Fruits

MINTED PEARS

These refreshing pears make a lovely light dessert. Serve unadorned or topped with a little whipped cream, vanilla yogurt, or a small scoop of vanilla ice cream.


PREP: 45 MINUTES COOK: 5 MINUTES PROCESS: 20 MINUTES MAKES: 7 PINTS


1. In a small saucepan mash the mint leaves with the back of a spoon. Stir in the 1 cup water; heat to boiling. Remove from heat; let stand for 10 minutes. Strain liquid through a fine-mesh sieve, pressing on leaves with the back of a spoon; discard leaves. Set mint-flavored water aside.

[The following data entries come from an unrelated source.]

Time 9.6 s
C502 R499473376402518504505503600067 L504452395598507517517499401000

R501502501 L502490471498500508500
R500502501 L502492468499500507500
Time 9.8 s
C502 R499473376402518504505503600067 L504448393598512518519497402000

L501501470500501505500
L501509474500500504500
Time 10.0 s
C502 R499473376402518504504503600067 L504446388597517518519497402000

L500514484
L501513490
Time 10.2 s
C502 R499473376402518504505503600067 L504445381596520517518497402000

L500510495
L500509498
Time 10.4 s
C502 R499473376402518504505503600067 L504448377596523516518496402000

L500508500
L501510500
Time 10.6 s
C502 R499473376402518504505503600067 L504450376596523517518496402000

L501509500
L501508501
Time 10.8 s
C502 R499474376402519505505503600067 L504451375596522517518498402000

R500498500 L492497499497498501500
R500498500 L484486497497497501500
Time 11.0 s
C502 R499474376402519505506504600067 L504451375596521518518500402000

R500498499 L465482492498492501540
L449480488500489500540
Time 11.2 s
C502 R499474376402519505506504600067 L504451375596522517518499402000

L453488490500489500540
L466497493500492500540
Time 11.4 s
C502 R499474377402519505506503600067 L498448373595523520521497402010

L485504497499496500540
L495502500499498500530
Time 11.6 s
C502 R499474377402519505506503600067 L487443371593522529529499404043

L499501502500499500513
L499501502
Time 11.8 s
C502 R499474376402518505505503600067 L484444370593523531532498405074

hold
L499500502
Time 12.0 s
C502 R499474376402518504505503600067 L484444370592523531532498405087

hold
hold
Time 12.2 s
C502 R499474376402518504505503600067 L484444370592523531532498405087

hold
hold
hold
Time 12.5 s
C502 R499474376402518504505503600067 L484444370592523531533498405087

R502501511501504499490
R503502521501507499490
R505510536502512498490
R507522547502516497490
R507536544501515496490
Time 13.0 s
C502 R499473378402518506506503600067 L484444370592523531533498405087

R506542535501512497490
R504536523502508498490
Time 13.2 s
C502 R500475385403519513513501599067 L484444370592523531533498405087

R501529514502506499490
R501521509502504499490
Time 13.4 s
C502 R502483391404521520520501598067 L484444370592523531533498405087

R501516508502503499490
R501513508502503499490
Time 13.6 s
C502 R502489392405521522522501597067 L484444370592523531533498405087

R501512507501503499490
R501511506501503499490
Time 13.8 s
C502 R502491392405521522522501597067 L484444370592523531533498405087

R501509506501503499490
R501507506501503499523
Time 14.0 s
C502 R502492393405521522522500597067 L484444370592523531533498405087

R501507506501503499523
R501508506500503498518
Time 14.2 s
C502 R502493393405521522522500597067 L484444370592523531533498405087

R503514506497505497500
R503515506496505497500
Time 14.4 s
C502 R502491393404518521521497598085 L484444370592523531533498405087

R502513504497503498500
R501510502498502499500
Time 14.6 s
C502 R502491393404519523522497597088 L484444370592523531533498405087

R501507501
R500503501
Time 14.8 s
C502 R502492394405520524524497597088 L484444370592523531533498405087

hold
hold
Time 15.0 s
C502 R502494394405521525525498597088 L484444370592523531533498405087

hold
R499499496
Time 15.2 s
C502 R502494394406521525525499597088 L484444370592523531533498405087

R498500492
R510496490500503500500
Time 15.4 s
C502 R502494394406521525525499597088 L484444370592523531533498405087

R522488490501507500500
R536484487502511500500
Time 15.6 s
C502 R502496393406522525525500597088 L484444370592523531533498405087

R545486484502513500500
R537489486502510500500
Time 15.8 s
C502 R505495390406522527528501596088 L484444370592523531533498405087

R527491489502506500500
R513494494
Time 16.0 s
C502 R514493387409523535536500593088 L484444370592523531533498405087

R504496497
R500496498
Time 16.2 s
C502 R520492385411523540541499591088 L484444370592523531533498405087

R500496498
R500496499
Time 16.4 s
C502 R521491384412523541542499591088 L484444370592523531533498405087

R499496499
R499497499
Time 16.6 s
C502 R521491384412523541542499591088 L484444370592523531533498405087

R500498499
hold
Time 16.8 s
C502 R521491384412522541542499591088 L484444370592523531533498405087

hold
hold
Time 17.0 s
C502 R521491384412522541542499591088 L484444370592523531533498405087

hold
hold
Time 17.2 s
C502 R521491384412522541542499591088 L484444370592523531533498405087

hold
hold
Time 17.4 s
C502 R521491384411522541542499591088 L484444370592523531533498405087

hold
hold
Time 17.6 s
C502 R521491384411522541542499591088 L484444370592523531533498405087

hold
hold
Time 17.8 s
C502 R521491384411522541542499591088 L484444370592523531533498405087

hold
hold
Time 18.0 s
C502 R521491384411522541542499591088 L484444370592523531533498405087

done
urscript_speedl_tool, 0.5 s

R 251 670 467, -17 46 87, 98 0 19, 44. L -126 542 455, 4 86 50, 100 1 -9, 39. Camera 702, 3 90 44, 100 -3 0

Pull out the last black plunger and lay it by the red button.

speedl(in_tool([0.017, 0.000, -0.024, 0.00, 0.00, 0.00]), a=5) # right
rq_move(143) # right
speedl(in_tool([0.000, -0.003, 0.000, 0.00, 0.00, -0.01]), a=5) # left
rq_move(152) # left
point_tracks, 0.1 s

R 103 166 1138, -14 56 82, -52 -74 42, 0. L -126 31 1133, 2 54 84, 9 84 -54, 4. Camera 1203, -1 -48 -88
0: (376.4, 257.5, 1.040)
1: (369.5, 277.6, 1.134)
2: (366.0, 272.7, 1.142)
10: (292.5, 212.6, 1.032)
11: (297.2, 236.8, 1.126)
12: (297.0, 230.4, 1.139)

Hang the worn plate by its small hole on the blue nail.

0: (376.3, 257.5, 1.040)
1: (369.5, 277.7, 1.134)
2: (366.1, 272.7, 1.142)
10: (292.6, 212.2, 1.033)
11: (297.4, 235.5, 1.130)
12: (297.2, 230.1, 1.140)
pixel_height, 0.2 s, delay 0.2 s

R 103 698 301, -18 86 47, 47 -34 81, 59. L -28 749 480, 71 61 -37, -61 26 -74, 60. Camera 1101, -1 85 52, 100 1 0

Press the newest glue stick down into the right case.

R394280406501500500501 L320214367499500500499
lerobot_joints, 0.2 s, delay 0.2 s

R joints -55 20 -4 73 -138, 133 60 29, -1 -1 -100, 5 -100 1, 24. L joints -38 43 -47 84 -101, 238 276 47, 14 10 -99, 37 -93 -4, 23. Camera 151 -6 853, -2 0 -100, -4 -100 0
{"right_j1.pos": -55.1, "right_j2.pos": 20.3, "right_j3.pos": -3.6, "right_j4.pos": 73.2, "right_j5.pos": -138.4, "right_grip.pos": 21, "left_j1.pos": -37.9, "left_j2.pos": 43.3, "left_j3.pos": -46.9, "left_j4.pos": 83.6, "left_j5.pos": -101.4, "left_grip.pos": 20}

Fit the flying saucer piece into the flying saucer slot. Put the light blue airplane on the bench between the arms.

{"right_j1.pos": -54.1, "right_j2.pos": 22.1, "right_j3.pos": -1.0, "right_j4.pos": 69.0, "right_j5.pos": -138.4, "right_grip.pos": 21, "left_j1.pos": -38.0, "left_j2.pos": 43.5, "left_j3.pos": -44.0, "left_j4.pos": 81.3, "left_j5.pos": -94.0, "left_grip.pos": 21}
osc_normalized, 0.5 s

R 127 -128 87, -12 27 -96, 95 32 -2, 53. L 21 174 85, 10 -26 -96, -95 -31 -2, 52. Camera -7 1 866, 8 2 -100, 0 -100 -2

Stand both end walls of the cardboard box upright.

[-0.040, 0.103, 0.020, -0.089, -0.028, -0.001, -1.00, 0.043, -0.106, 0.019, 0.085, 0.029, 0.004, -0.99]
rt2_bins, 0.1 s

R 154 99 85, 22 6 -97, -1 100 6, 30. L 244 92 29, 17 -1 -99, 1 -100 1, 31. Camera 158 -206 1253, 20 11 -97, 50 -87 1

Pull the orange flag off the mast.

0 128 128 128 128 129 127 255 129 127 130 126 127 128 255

2. For syrup, in a 4- to 6-quart pot combine the 5⅔ cups water and sugar. Cook and stir until sugar dissolves. Add the mint-flavored water. Keep syrup hot, but do not boil.

3. Wash, peel, core, and halve or quarter pears; place pear halves or quarters in ascorbic acid color keeper solution as they are peeled and cut. Drain pears; add to syrup. Heat to boiling. Cover and boil gently for 5 minutes.

4. Using a slotted spoon, pack hot pears into hot sterilized pint canning jars, leaving a ½-inch headspace. Cover with the hot syrup, maintaining the ½-inch headspace. Wipe jar rims; adjust lids and screw bands.

5. Process filled jars in a boiling-water canner for 20 minutes (start timing when water returns to boiling). Remove jars from canner; cool on wire racks.

PER 2 PEAR HALVES: 163 cal., 1 g fat (0 g sat. fat), 0 mg chol., 3 mg sodium, 42 g carb., 4 g fiber, 1 g pro.


PREPPING PEARS

Pears are so pretty halved or quartered and packed into jars. To get pears ready for canning, peel with a vegetable peeler and use a melon baller to neatly scoop out the core and seeds.